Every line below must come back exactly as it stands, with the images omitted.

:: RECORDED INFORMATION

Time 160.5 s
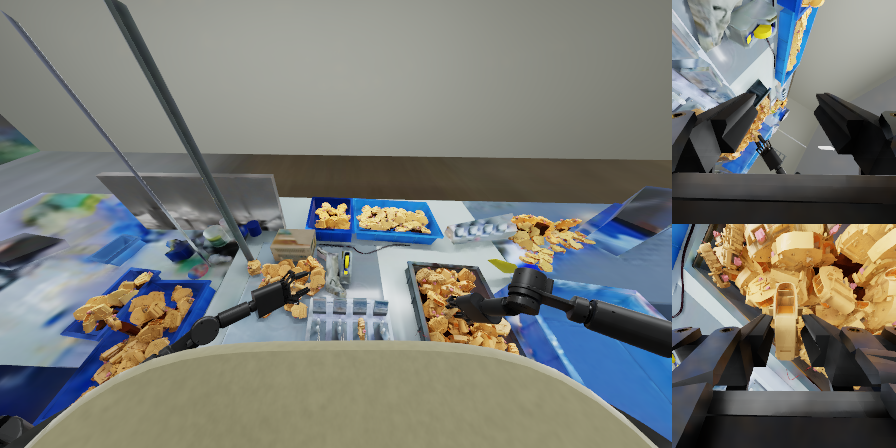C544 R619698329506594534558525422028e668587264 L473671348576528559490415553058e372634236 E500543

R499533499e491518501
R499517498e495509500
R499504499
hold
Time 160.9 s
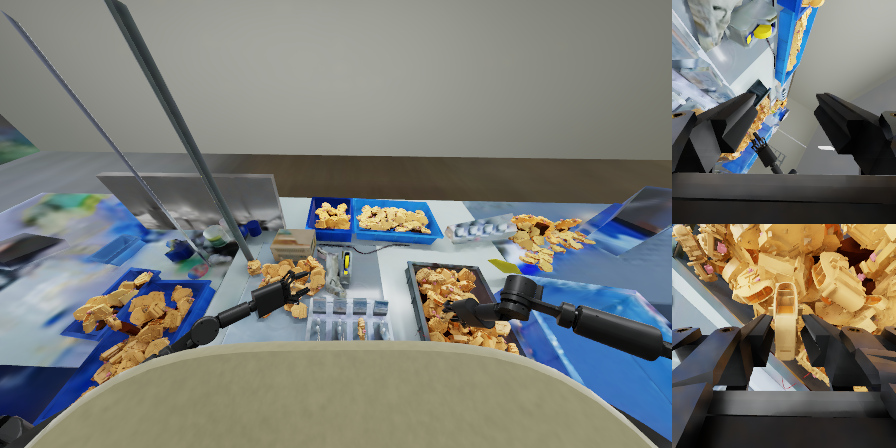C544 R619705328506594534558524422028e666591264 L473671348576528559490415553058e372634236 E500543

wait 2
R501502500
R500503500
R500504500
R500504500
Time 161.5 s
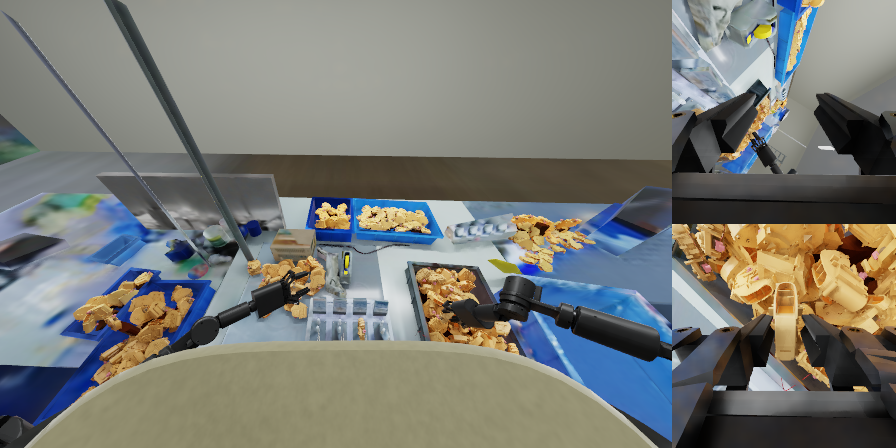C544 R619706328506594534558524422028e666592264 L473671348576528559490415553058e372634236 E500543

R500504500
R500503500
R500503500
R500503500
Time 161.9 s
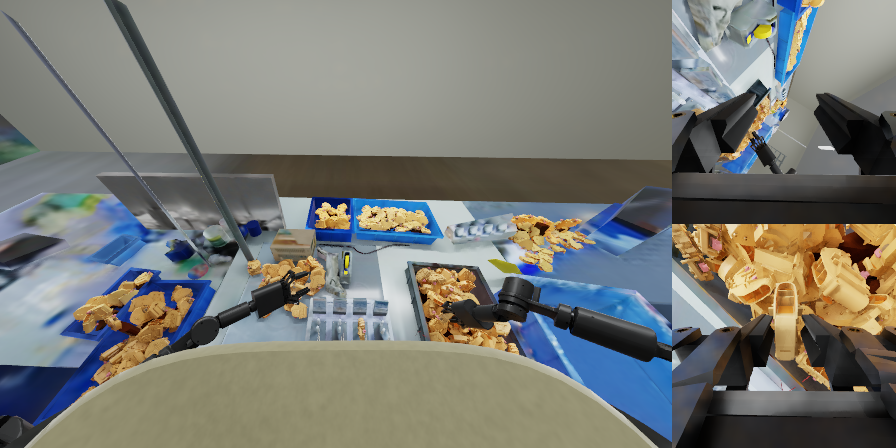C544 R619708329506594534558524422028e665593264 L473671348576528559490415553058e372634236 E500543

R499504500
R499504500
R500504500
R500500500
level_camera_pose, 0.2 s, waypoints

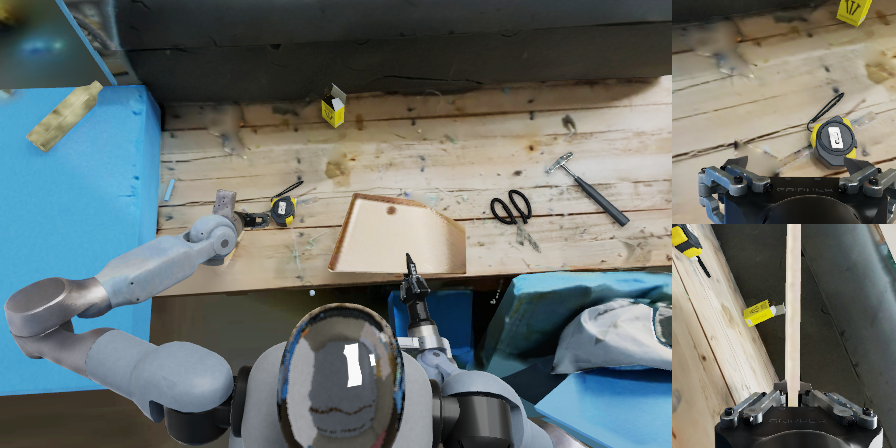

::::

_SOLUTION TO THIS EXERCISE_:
Time 160.5 s
C544 R619698329506594534558525422028e668587264 L473671348576528559490415553058e372634236 E500543

R499533499e491518501
R499517498e495509500
R499504499
hold
Time 160.9 s
C544 R619705328506594534558524422028e666591264 L473671348576528559490415553058e372634236 E500543

wait 2
R501502500
R500503500
R500504500
R500504500
Time 161.5 s
C544 R619706328506594534558524422028e666592264 L473671348576528559490415553058e372634236 E500543

R500504500
R500503500
R500503500
R500503500
Time 161.9 s
C544 R619708329506594534558524422028e665593264 L473671348576528559490415553058e372634236 E500543

R499504500
R499504500
R500504500
R500500500
level_camera_pose, 0.2 s, waypoints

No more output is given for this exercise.